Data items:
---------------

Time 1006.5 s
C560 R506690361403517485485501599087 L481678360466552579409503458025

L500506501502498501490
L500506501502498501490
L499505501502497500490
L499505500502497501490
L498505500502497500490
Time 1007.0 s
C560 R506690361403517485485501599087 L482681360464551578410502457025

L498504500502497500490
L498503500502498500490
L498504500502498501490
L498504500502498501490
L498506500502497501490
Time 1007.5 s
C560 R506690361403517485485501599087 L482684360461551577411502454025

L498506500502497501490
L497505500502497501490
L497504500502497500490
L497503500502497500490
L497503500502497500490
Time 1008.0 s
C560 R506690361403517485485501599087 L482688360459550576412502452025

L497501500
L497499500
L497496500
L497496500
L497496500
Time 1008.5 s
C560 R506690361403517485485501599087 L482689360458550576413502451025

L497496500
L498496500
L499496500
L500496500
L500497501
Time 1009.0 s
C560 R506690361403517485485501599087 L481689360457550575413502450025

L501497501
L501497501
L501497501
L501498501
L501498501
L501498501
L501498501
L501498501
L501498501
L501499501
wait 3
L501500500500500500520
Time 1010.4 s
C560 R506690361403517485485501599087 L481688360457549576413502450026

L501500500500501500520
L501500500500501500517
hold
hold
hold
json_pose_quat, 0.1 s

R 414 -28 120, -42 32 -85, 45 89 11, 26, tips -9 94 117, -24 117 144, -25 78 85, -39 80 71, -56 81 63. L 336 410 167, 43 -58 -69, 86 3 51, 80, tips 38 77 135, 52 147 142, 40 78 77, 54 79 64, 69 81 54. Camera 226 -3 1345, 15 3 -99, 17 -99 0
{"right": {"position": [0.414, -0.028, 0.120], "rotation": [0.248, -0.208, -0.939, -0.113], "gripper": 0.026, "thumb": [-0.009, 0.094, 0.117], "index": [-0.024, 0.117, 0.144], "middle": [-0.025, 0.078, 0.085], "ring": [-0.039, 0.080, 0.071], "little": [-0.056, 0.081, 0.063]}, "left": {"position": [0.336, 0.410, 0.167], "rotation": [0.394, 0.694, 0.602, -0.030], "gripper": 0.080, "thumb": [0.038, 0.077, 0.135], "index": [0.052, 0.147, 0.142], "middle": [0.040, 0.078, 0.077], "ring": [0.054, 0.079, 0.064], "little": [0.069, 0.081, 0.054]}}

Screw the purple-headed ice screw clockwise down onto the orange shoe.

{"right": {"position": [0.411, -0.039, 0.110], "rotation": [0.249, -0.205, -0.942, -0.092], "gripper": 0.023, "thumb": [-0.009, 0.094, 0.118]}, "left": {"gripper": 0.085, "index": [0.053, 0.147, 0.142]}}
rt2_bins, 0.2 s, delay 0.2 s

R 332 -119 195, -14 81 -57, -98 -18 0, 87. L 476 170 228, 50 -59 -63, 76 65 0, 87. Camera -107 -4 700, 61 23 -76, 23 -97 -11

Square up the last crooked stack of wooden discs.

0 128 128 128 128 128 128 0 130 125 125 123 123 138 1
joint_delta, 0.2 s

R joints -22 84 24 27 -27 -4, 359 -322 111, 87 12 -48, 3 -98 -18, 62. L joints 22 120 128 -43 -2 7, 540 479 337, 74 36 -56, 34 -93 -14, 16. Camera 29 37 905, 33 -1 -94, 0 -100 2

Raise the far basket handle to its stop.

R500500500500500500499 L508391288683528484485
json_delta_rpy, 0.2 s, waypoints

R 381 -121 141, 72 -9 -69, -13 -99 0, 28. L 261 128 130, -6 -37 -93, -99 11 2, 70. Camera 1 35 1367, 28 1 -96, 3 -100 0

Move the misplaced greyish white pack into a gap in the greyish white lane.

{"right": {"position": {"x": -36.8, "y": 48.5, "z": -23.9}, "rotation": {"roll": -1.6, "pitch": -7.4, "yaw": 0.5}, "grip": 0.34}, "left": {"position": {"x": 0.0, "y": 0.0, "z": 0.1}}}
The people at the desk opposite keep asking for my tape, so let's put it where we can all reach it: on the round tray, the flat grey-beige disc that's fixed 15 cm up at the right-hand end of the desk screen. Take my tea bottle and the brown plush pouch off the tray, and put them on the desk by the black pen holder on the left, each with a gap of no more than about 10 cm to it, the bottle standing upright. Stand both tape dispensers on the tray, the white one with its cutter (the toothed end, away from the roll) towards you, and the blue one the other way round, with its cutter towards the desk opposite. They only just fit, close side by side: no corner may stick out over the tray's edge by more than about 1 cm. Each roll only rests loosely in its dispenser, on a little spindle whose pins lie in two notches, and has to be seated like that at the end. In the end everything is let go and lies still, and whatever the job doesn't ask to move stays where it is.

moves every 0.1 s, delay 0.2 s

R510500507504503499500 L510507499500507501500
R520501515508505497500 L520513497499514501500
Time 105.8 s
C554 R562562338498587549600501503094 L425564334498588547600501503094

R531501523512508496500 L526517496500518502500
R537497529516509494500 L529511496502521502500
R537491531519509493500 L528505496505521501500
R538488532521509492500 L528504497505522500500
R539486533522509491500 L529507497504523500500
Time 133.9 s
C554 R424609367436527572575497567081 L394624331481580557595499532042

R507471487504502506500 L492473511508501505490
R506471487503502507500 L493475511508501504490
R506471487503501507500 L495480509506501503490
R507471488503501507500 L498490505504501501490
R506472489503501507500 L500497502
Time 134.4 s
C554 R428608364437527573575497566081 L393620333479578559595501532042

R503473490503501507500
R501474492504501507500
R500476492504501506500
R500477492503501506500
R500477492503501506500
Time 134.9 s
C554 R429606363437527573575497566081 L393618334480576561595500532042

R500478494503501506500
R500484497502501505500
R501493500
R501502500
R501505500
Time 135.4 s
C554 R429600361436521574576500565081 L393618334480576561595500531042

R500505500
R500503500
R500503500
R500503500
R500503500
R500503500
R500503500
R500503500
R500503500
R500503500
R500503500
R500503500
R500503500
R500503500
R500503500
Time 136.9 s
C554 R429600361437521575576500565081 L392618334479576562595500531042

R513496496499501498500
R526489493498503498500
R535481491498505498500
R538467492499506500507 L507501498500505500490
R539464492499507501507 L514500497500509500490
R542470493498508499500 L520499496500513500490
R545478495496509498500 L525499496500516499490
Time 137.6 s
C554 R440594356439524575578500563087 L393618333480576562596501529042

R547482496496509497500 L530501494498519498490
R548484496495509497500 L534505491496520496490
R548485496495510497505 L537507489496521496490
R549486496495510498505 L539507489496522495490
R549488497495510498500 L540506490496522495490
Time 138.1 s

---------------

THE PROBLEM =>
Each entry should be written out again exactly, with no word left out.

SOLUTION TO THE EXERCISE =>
Time 1006.5 s
C560 R506690361403517485485501599087 L481678360466552579409503458025

L500506501502498501490
L500506501502498501490
L499505501502497500490
L499505500502497501490
L498505500502497500490
Time 1007.0 s
C560 R506690361403517485485501599087 L482681360464551578410502457025

L498504500502497500490
L498503500502498500490
L498504500502498501490
L498504500502498501490
L498506500502497501490
Time 1007.5 s
C560 R506690361403517485485501599087 L482684360461551577411502454025

L498506500502497501490
L497505500502497501490
L497504500502497500490
L497503500502497500490
L497503500502497500490
Time 1008.0 s
C560 R506690361403517485485501599087 L482688360459550576412502452025

L497501500
L497499500
L497496500
L497496500
L497496500
Time 1008.5 s
C560 R506690361403517485485501599087 L482689360458550576413502451025

L497496500
L498496500
L499496500
L500496500
L500497501
Time 1009.0 s
C560 R506690361403517485485501599087 L481689360457550575413502450025

L501497501
L501497501
L501497501
L501498501
L501498501
L501498501
L501498501
L501498501
L501498501
L501499501
wait 3
L501500500500500500520
Time 1010.4 s
C560 R506690361403517485485501599087 L481688360457549576413502450026

L501500500500501500520
L501500500500501500517
hold
hold
hold
json_pose_quat, 0.1 s

R 414 -28 120, -42 32 -85, 45 89 11, 26, tips -9 94 117, -24 117 144, -25 78 85, -39 80 71, -56 81 63. L 336 410 167, 43 -58 -69, 86 3 51, 80, tips 38 77 135, 52 147 142, 40 78 77, 54 79 64, 69 81 54. Camera 226 -3 1345, 15 3 -99, 17 -99 0
{"right": {"position": [0.414, -0.028, 0.120], "rotation": [0.248, -0.208, -0.939, -0.113], "gripper": 0.026, "thumb": [-0.009, 0.094, 0.117], "index": [-0.024, 0.117, 0.144], "middle": [-0.025, 0.078, 0.085], "ring": [-0.039, 0.080, 0.071], "little": [-0.056, 0.081, 0.063]}, "left": {"position": [0.336, 0.410, 0.167], "rotation": [0.394, 0.694, 0.602, -0.030], "gripper": 0.080, "thumb": [0.038, 0.077, 0.135], "index": [0.052, 0.147, 0.142], "middle": [0.040, 0.078, 0.077], "ring": [0.054, 0.079, 0.064], "little": [0.069, 0.081, 0.054]}}

Screw the purple-headed ice screw clockwise down onto the orange shoe.

{"right": {"position": [0.411, -0.039, 0.110], "rotation": [0.249, -0.205, -0.942, -0.092], "gripper": 0.023, "thumb": [-0.009, 0.094, 0.118]}, "left": {"gripper": 0.085, "index": [0.053, 0.147, 0.142]}}
rt2_bins, 0.2 s, delay 0.2 s

R 332 -119 195, -14 81 -57, -98 -18 0, 87. L 476 170 228, 50 -59 -63, 76 65 0, 87. Camera -107 -4 700, 61 23 -76, 23 -97 -11

Square up the last crooked stack of wooden discs.

0 128 128 128 128 128 128 0 130 125 125 123 123 138 1
joint_delta, 0.2 s

R joints -22 84 24 27 -27 -4, 359 -322 111, 87 12 -48, 3 -98 -18, 62. L joints 22 120 128 -43 -2 7, 540 479 337, 74 36 -56, 34 -93 -14, 16. Camera 29 37 905, 33 -1 -94, 0 -100 2

Raise the far basket handle to its stop.

R500500500500500500499 L508391288683528484485
json_delta_rpy, 0.2 s, waypoints

R 381 -121 141, 72 -9 -69, -13 -99 0, 28. L 261 128 130, -6 -37 -93, -99 11 2, 70. Camera 1 35 1367, 28 1 -96, 3 -100 0

Move the misplaced greyish white pack into a gap in the greyish white lane.

{"right": {"position": {"x": -36.8, "y": 48.5, "z": -23.9}, "rotation": {"roll": -1.6, "pitch": -7.4, "yaw": 0.5}, "grip": 0.34}, "left": {"position": {"x": 0.0, "y": 0.0, "z": 0.1}}}
The people at the desk opposite keep asking for my tape, so let's put it where we can all reach it: on the round tray, the flat grey-beige disc that's fixed 15 cm up at the right-hand end of the desk screen. Take my tea bottle and the brown plush pouch off the tray, and put them on the desk by the black pen holder on the left, each with a gap of no more than about 10 cm to it, the bottle standing upright. Stand both tape dispensers on the tray, the white one with its cutter (the toothed end, away from the roll) towards you, and the blue one the other way round, with its cutter towards the desk opposite. They only just fit, close side by side: no corner may stick out over the tray's edge by more than about 1 cm. Each roll only rests loosely in its dispenser, on a little spindle whose pins lie in two notches, and has to be seated like that at the end. In the end everything is let go and lies still, and whatever the job doesn't ask to move stays where it is.

moves every 0.1 s, delay 0.2 s

R510500507504503499500 L510507499500507501500
R520501515508505497500 L520513497499514501500
Time 105.8 s
C554 R562562338498587549600501503094 L425564334498588547600501503094

R531501523512508496500 L526517496500518502500
R537497529516509494500 L529511496502521502500
R537491531519509493500 L528505496505521501500
R538488532521509492500 L528504497505522500500
R539486533522509491500 L529507497504523500500
Time 133.9 s
C554 R424609367436527572575497567081 L394624331481580557595499532042

R507471487504502506500 L492473511508501505490
R506471487503502507500 L493475511508501504490
R506471487503501507500 L495480509506501503490
R507471488503501507500 L498490505504501501490
R506472489503501507500 L500497502
Time 134.4 s
C554 R428608364437527573575497566081 L393620333479578559595501532042

R503473490503501507500
R501474492504501507500
R500476492504501506500
R500477492503501506500
R500477492503501506500
Time 134.9 s
C554 R429606363437527573575497566081 L393618334480576561595500532042

R500478494503501506500
R500484497502501505500
R501493500
R501502500
R501505500
Time 135.4 s
C554 R429600361436521574576500565081 L393618334480576561595500531042

R500505500
R500503500
R500503500
R500503500
R500503500
R500503500
R500503500
R500503500
R500503500
R500503500
R500503500
R500503500
R500503500
R500503500
R500503500
Time 136.9 s
C554 R429600361437521575576500565081 L392618334479576562595500531042

R513496496499501498500
R526489493498503498500
R535481491498505498500
R538467492499506500507 L507501498500505500490
R539464492499507501507 L514500497500509500490
R542470493498508499500 L520499496500513500490
R545478495496509498500 L525499496500516499490
Time 137.6 s
C554 R440594356439524575578500563087 L393618333480576562596501529042

R547482496496509497500 L530501494498519498490
R548484496495509497500 L534505491496520496490
R548485496495510497505 L537507489496521496490
R549486496495510498505 L539507489496522495490
R549488497495510498500 L540506490496522495490
Time 138.1 s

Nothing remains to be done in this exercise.